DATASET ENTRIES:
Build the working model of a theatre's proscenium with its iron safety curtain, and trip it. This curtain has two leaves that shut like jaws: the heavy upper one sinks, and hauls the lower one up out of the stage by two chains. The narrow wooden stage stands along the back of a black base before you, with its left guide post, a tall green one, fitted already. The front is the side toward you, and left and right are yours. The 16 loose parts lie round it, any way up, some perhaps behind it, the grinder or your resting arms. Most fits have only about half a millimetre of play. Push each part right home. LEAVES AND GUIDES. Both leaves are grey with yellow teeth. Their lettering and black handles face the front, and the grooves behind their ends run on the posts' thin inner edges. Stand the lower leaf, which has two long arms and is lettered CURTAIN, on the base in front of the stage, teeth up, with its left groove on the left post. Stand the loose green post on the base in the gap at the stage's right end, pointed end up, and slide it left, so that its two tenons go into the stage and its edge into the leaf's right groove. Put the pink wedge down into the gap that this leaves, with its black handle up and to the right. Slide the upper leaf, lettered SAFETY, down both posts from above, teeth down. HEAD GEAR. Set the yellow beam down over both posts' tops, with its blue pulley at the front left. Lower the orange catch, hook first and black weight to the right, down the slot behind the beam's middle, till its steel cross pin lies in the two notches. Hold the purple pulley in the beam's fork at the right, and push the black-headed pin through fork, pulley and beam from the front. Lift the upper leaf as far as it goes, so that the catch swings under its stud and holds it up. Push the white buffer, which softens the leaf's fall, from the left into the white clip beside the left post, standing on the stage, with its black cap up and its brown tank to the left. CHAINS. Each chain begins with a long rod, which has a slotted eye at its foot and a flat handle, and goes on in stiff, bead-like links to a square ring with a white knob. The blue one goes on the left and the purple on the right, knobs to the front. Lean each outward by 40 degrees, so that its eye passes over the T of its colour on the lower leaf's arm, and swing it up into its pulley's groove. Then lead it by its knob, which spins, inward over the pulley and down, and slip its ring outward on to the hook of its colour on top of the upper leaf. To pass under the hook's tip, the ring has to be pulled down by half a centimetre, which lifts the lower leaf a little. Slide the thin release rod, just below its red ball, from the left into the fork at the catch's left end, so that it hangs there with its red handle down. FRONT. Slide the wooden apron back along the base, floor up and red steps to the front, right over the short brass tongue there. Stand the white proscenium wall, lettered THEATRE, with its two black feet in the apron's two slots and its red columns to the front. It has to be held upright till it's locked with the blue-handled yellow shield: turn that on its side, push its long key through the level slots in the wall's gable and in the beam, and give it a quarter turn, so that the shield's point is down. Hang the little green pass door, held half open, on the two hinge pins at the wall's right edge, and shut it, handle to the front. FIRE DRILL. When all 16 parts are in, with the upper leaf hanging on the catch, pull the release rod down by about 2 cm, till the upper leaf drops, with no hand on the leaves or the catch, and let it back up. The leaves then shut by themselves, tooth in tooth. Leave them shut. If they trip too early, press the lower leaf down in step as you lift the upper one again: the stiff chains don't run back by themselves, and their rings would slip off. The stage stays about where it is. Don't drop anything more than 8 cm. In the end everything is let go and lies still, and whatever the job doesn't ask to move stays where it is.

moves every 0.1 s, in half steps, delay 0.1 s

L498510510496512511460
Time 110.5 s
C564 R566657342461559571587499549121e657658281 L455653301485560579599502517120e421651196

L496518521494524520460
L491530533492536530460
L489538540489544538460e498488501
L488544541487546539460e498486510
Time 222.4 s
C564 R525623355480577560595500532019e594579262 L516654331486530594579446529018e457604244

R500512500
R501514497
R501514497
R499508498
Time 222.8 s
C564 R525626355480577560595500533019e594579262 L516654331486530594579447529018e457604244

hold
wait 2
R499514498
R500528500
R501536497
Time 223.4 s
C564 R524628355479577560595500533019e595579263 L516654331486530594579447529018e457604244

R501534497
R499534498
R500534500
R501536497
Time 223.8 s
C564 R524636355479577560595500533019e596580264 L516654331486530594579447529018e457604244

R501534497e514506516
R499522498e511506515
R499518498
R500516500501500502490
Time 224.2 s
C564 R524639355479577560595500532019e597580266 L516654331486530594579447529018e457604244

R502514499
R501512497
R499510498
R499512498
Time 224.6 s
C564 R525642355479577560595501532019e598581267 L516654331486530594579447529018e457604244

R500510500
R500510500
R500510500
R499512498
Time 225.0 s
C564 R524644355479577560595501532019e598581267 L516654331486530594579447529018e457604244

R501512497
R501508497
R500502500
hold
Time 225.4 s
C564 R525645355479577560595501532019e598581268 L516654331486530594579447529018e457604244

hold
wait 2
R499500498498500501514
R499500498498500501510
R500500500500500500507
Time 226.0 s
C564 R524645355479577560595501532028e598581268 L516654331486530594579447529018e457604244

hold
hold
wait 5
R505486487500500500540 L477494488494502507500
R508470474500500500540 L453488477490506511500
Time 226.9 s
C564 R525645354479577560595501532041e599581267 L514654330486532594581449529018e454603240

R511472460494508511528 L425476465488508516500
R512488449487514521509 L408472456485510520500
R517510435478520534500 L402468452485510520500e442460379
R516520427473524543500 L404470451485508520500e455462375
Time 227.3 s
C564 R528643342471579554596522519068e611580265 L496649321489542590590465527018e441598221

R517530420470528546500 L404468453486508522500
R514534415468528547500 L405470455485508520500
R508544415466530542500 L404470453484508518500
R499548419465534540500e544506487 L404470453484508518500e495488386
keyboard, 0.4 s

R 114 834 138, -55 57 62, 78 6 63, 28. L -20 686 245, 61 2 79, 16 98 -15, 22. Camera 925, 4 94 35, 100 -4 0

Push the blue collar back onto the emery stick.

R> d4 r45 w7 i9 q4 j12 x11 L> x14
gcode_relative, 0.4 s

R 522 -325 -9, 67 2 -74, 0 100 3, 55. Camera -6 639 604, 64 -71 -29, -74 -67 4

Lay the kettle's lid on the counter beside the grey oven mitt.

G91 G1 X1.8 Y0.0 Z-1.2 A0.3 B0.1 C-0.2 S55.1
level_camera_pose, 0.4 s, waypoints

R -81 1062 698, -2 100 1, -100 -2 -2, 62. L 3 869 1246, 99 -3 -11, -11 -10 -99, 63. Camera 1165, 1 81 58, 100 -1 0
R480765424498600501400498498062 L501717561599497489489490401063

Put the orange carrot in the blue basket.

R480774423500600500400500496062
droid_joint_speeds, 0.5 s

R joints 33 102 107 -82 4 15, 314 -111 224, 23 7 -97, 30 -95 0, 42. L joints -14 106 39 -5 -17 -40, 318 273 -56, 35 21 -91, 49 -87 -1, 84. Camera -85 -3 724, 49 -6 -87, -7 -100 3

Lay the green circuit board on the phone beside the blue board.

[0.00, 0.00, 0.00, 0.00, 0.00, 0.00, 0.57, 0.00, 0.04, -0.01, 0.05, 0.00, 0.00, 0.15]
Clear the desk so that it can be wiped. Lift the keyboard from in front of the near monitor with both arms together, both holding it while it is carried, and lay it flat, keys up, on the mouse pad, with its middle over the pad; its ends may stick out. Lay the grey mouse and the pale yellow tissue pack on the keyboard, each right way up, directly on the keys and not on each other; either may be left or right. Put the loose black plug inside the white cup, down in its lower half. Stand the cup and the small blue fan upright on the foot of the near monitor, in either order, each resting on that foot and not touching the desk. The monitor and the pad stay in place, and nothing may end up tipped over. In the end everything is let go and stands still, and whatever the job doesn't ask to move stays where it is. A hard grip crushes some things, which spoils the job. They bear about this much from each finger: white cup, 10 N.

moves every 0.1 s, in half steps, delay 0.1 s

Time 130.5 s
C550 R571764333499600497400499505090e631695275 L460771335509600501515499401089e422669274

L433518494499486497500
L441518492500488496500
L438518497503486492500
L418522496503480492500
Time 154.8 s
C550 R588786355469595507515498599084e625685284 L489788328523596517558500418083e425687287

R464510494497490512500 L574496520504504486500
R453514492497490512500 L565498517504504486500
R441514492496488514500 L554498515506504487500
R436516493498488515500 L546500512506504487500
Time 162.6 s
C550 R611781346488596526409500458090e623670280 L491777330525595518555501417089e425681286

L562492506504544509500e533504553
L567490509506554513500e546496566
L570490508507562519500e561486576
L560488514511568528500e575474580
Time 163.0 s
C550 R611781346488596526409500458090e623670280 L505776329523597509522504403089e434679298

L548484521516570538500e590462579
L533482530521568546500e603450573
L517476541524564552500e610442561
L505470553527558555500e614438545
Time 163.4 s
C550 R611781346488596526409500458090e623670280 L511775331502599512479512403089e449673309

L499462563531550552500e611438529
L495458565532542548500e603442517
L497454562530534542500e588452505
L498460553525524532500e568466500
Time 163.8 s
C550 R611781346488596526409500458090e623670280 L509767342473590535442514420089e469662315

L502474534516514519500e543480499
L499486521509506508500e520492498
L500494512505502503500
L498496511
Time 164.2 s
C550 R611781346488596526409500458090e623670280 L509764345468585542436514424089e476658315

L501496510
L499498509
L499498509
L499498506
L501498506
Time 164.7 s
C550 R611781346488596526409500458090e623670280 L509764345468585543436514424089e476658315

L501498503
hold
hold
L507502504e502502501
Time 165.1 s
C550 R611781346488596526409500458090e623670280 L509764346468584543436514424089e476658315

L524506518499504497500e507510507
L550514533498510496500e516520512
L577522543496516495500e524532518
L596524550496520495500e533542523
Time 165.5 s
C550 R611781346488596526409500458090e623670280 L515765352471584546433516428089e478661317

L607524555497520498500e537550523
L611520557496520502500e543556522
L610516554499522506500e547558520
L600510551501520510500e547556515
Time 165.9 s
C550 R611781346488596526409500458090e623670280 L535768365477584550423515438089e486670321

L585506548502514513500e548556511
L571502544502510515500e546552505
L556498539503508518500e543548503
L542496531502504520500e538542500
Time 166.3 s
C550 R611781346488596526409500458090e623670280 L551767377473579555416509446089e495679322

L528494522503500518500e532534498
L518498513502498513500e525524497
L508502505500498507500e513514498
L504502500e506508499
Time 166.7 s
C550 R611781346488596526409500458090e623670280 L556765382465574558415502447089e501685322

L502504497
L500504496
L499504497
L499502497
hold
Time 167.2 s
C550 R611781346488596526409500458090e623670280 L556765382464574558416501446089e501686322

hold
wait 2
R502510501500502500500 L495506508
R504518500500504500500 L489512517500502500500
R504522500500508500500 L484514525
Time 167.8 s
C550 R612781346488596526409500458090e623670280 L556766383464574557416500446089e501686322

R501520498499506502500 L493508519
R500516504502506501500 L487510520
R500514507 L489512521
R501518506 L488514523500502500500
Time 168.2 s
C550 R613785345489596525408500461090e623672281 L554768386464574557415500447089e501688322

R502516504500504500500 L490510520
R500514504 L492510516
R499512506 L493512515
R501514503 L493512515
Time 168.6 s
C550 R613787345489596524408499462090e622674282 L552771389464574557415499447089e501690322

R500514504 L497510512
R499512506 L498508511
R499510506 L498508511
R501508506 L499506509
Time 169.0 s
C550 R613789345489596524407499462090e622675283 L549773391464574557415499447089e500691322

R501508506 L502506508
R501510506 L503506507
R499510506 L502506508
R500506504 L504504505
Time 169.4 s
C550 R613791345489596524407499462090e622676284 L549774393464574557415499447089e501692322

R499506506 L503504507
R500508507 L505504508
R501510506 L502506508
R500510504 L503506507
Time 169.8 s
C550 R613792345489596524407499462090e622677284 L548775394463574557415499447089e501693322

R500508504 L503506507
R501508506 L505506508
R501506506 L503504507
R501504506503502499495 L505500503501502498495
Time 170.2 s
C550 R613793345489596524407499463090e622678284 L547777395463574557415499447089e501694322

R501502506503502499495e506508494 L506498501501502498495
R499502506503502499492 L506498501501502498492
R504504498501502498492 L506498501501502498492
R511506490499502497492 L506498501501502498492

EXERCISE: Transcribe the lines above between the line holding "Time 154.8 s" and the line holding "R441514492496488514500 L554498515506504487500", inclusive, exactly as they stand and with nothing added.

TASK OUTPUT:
Time 154.8 s
C550 R588786355469595507515498599084e625685284 L489788328523596517558500418083e425687287

R464510494497490512500 L574496520504504486500
R453514492497490512500 L565498517504504486500
R441514492496488514500 L554498515506504487500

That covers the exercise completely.